5 - ANÁLISIS DE TRANSCRIPTOMA COMPLETO VALORANDO LA INFLUENCIA DEL NIVEL EDUCATIVO EN LA EXPRESIÓN DE GENES EN PERSONAS CON SOBREPESO Y SÍNDROME METABÓLICO
aHospital de Manises. Valencia. bUniversitat de València y CIBER Fisiopatología de la Obesidad y Nutrición. ISCIII. Valencia. cUniversitat Jaume I. Castellón.

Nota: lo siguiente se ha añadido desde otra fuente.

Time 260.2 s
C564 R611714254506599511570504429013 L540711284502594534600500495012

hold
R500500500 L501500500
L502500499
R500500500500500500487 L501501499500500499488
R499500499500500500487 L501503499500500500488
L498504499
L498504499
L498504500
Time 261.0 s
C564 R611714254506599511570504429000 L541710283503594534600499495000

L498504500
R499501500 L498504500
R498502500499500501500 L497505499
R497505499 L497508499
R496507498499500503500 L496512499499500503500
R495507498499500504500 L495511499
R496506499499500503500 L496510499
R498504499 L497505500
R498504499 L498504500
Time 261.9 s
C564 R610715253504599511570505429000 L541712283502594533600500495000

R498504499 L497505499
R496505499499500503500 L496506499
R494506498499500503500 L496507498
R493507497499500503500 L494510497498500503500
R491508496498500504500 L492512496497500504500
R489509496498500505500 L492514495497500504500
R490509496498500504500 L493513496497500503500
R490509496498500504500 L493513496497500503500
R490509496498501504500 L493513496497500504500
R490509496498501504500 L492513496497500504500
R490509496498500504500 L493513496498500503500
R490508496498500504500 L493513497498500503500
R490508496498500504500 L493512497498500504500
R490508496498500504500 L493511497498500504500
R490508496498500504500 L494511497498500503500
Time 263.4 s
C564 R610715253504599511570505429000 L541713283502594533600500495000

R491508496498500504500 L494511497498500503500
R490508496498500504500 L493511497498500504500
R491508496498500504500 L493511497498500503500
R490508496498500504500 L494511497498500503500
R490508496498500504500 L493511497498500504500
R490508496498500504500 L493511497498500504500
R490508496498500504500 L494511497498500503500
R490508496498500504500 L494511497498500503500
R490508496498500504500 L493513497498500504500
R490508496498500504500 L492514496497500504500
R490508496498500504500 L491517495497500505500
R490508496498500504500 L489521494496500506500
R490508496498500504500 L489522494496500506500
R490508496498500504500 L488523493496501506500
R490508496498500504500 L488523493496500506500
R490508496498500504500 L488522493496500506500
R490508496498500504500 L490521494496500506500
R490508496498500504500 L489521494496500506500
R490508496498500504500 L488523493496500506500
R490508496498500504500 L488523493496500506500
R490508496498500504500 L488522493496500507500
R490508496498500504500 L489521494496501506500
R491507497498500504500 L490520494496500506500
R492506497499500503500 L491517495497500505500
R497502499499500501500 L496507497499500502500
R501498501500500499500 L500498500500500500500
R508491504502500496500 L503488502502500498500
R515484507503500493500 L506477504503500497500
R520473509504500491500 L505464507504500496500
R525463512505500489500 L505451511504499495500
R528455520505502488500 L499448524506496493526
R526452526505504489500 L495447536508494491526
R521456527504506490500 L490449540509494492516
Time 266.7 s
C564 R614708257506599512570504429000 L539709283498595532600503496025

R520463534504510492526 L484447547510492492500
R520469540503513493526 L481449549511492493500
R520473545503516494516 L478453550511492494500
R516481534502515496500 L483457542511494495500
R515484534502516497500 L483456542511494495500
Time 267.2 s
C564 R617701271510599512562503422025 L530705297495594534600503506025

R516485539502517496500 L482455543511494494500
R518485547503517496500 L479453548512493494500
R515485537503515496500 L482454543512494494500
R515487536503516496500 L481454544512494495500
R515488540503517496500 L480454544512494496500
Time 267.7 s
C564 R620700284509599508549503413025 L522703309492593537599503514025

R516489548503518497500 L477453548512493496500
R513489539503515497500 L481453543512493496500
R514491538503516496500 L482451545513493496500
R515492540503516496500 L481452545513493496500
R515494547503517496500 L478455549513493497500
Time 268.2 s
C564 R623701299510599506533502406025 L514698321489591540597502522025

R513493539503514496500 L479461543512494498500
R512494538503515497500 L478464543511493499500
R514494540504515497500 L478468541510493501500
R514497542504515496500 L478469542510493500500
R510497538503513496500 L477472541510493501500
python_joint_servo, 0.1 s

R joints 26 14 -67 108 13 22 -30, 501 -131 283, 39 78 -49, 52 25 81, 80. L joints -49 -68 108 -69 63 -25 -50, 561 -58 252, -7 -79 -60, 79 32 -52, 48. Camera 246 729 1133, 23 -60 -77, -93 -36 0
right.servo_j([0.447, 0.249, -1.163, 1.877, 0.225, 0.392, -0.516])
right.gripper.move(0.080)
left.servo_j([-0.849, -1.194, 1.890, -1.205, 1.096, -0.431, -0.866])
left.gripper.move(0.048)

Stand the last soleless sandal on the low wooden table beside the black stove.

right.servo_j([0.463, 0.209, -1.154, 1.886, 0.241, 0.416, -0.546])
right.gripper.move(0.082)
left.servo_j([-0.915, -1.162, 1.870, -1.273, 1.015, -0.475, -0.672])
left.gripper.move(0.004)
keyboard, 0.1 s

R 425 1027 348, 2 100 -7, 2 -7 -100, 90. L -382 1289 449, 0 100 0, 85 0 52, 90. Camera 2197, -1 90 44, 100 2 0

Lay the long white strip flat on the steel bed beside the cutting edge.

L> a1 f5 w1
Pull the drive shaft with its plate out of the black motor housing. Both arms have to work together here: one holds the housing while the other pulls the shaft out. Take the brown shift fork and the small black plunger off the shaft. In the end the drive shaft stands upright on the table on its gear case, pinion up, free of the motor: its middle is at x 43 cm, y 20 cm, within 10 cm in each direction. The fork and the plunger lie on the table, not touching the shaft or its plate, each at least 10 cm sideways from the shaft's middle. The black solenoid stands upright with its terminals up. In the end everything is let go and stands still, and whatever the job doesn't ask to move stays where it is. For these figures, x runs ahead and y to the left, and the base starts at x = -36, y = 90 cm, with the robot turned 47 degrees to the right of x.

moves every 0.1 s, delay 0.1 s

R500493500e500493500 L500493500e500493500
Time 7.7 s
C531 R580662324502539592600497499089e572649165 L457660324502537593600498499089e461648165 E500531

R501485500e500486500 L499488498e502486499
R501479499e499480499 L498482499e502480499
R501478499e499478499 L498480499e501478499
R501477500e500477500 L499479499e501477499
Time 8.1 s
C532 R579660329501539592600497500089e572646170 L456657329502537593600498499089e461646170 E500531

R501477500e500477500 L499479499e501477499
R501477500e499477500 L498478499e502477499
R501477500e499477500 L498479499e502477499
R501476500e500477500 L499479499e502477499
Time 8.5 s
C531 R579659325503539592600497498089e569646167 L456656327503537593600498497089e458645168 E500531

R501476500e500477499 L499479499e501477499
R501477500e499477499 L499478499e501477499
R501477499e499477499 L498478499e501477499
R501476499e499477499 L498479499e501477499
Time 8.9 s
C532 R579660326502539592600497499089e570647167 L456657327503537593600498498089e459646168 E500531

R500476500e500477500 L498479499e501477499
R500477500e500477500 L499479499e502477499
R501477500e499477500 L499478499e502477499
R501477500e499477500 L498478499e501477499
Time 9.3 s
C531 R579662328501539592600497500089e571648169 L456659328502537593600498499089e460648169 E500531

Introducción: Existe una asociación entre el nivel de estudios y la prevalencia de obesidad, siendo mayor a menor nivel educativo. Múltiples estudios de epigenoma completo han encontrado consistentes asociaciones entre nivel socioeconómico/educativo y metilación en determinados genes. Sin embargo, a nivel de transcriptoma los estudios son menos numerosos, y aunque algunos estudios realizados indican también una influencia, todavía es necesaria más investigación al respecto en diferentes poblaciones. Nuestro objetivo es valorar la influencia del nivel de estudios en la expresión de genes en personas de edad avanzada con sobrepeso/obesidad y síndrome metabólico en un análisis de transcriptoma completo.
Métodos: Se analizaron 92 participantes (hombres y mujeres entre 55 y 75 años con obesidad o sobrepeso y con síndrome metabólico) del estudio PREDIMED PLUS-Valencia. El ARN fue aislado a partir de sangre en la visita basal mediante el robot/kits Maxwell. Tras el control de calidad y procesamiento del ARN, se estudió la expresión de transcriptoma completo con el GeneChip™ Human Gene 2.0, realizando los análisis estadísticos con el Partex Genome Suite. El nivel de estudios se consideró como: sin estudios, primarios, secundarios, universitarios grado I y grado II. Se utilizaron modelos ajustados por edad, sexo, IMC, tabaco y diabetes.
Resultados y conclusiones: Se identificaron varios genes expresados diferencialmente en función del nivel de estudios incluso tras ajuste multivariante. Fueron: DIS3L2, IL10RB-AS1, FAS-AS1, DENND2D, ZFP3, CBY1, DNAH6, EXOSC2, PITPNM2, ZSCAN12, DNAJC16 y MBLAC2, con valores de p: 1,87E-06; 5,42E-06; 1,52E-05; 1,57E-05; 1,80E-05; 1,86E-05; 2,40E-05; 2,43E-05; 2,51E-05; 2,69E-05; 2,78E-05 y 3,47E-05; respectivamente. Para la mayoría de estos genes se detectó menor expresión con mayor nivel de estudios, aunque para otros genes la relación fue inversa. Es necesario realizar análisis adicionales para caracterizar mejor las diferencias en expresión.